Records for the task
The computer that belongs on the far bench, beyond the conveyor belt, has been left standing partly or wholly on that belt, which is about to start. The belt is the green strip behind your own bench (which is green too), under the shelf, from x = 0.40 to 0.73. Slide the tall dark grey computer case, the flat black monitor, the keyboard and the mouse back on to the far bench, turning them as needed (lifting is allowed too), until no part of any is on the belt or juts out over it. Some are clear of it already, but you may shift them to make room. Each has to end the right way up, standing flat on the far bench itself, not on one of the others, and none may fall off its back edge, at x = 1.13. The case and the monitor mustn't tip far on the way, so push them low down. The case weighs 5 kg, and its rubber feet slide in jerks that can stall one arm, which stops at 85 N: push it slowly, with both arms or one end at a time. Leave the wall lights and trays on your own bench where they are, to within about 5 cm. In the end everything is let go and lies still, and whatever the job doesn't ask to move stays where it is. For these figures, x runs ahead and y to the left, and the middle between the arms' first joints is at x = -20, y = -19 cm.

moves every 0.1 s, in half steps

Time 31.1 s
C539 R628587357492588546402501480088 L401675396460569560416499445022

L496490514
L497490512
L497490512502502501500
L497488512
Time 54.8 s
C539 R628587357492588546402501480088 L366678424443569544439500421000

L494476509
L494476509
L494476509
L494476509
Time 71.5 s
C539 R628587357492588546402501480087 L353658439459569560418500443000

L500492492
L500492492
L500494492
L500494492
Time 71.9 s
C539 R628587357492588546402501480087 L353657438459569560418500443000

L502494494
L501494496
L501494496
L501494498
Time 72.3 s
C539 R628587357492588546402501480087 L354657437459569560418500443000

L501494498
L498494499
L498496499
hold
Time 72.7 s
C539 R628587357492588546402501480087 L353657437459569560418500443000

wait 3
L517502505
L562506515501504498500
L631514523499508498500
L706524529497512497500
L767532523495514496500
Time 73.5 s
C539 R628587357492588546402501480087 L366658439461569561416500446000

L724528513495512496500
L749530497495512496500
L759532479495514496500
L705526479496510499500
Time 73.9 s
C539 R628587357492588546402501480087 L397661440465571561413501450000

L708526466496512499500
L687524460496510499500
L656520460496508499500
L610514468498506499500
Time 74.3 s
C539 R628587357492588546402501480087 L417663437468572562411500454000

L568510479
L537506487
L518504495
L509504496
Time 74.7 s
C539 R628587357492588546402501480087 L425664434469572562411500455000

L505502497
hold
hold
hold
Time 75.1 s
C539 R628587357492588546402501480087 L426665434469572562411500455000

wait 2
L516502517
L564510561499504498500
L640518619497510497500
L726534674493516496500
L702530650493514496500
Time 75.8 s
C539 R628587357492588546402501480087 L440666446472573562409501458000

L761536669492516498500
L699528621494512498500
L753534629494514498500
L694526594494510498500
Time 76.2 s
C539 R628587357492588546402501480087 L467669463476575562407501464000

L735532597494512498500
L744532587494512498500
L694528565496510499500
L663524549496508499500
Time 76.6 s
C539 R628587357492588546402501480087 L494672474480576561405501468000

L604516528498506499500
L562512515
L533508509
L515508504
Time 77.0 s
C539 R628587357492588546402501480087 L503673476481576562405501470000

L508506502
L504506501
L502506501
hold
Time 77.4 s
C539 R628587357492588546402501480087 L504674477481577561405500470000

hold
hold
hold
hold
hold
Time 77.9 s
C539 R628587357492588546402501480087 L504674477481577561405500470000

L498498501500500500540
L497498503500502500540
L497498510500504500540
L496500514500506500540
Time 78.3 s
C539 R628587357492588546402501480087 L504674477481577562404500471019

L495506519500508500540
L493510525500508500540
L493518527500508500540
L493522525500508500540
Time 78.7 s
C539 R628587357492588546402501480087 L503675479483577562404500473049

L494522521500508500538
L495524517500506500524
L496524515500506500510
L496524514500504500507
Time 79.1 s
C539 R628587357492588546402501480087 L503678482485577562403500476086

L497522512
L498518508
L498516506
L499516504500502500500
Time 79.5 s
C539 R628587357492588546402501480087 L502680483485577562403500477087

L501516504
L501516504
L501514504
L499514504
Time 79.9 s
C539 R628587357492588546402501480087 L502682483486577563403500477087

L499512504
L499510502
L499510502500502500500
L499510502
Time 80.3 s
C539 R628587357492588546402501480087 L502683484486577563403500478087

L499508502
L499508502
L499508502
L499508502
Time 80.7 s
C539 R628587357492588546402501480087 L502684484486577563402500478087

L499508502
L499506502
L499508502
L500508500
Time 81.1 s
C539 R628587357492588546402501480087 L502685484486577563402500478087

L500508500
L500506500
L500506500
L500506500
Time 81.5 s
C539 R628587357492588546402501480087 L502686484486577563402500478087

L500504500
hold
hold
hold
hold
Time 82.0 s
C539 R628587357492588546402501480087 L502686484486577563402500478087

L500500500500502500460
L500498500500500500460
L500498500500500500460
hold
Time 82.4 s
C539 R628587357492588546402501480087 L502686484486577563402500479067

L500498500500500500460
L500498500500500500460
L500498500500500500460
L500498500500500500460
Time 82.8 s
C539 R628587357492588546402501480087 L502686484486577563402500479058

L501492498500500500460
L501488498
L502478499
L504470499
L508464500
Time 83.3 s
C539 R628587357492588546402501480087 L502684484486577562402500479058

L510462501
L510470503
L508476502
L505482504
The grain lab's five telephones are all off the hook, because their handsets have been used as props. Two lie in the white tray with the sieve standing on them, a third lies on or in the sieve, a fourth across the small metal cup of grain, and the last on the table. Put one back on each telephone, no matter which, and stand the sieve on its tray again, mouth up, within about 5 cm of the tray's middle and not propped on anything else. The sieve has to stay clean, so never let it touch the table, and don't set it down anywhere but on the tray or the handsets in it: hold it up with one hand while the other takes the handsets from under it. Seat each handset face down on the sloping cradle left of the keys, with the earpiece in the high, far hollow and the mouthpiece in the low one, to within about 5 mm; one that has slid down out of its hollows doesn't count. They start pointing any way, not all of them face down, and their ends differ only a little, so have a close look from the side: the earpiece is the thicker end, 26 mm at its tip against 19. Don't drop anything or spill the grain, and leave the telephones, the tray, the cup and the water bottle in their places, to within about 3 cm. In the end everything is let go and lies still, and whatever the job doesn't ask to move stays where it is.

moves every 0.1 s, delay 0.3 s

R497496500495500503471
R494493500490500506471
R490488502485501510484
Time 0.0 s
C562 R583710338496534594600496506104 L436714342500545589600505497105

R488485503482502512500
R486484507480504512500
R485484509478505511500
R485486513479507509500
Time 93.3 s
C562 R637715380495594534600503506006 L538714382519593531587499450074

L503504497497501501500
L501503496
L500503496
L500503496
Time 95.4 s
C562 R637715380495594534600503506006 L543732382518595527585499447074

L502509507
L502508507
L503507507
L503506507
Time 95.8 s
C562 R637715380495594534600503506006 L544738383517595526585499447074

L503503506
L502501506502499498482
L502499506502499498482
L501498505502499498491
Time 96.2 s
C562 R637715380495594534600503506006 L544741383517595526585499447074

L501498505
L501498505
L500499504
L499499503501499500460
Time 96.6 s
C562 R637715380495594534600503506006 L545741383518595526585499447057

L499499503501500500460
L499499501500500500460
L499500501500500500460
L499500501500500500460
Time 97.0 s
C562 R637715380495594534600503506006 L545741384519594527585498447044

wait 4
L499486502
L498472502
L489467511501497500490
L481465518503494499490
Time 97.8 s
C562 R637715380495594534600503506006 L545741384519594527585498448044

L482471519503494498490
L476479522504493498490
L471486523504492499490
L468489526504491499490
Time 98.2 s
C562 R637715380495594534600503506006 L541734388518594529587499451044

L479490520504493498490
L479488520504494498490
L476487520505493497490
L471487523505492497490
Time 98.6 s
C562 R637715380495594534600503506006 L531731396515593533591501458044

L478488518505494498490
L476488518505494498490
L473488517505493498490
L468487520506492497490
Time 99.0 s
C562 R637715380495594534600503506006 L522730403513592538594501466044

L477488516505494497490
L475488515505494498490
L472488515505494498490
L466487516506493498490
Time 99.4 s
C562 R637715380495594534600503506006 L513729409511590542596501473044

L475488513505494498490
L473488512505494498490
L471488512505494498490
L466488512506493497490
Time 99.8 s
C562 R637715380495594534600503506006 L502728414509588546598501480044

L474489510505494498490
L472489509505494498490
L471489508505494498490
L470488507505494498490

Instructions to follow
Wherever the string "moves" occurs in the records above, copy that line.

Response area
moves every 0.1 s, in half steps
moves every 0.1 s, delay 0.3 s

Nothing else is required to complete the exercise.